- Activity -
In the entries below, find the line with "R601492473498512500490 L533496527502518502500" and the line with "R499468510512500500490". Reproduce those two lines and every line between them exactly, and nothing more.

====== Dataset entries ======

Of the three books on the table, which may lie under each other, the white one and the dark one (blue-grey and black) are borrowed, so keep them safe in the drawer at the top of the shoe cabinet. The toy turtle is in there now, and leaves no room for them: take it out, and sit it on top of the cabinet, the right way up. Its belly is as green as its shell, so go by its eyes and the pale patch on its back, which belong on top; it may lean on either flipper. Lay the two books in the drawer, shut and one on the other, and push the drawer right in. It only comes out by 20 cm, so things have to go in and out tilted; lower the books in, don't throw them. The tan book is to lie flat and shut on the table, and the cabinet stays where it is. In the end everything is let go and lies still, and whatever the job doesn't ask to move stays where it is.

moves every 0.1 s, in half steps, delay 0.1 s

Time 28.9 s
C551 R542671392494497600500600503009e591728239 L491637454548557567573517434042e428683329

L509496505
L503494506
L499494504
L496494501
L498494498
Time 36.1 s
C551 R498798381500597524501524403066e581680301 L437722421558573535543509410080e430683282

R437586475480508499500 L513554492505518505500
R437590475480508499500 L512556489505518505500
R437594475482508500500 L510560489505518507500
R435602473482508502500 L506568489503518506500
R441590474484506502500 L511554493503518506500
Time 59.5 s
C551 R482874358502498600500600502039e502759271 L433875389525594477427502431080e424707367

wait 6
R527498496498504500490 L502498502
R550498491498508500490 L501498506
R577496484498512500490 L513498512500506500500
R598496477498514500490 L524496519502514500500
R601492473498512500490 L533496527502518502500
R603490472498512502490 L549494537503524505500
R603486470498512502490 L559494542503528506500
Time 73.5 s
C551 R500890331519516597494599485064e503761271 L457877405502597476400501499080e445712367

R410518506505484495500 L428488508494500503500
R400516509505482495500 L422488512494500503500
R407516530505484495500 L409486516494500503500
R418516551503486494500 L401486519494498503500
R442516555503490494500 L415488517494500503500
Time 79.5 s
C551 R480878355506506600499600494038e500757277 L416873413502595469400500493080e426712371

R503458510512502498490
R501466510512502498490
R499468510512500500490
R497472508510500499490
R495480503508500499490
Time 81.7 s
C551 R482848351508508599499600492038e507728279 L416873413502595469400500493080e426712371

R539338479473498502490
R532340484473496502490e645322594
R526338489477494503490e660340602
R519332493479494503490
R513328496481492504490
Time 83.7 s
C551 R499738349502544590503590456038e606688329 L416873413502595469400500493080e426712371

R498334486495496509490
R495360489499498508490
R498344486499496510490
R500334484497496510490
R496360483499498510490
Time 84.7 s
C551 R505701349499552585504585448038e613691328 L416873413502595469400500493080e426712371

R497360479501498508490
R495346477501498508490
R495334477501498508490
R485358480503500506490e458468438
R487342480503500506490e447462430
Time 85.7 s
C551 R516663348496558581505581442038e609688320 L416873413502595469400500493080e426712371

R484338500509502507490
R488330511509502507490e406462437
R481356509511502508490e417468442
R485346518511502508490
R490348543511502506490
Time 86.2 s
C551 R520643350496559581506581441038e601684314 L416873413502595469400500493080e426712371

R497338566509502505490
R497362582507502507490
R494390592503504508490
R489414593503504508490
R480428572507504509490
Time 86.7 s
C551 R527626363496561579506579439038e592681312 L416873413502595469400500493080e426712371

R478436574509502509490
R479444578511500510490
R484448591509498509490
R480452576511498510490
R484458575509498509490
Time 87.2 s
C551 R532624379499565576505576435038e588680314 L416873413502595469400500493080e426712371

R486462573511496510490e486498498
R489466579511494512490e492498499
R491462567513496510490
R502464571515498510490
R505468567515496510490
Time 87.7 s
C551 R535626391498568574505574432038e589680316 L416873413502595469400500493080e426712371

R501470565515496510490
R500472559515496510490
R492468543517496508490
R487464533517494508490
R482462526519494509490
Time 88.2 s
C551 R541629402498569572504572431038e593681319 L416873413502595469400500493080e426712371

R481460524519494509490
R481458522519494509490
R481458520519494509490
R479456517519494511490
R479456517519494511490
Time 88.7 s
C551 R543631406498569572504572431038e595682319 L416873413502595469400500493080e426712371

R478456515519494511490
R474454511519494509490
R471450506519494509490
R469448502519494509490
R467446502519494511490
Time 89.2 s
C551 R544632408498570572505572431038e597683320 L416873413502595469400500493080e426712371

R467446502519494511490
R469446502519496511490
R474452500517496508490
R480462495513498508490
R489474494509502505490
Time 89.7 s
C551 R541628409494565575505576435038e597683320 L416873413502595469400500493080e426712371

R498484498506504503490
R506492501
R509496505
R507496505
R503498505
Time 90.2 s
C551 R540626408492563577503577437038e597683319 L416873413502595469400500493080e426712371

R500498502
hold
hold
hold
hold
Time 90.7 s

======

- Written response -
R601492473498512500490 L533496527502518502500
R603490472498512502490 L549494537503524505500
R603486470498512502490 L559494542503528506500
Time 73.5 s
C551 R500890331519516597494599485064e503761271 L457877405502597476400501499080e445712367

R410518506505484495500 L428488508494500503500
R400516509505482495500 L422488512494500503500
R407516530505484495500 L409486516494500503500
R418516551503486494500 L401486519494498503500
R442516555503490494500 L415488517494500503500
Time 79.5 s
C551 R480878355506506600499600494038e500757277 L416873413502595469400500493080e426712371

R503458510512502498490
R501466510512502498490
R499468510512500500490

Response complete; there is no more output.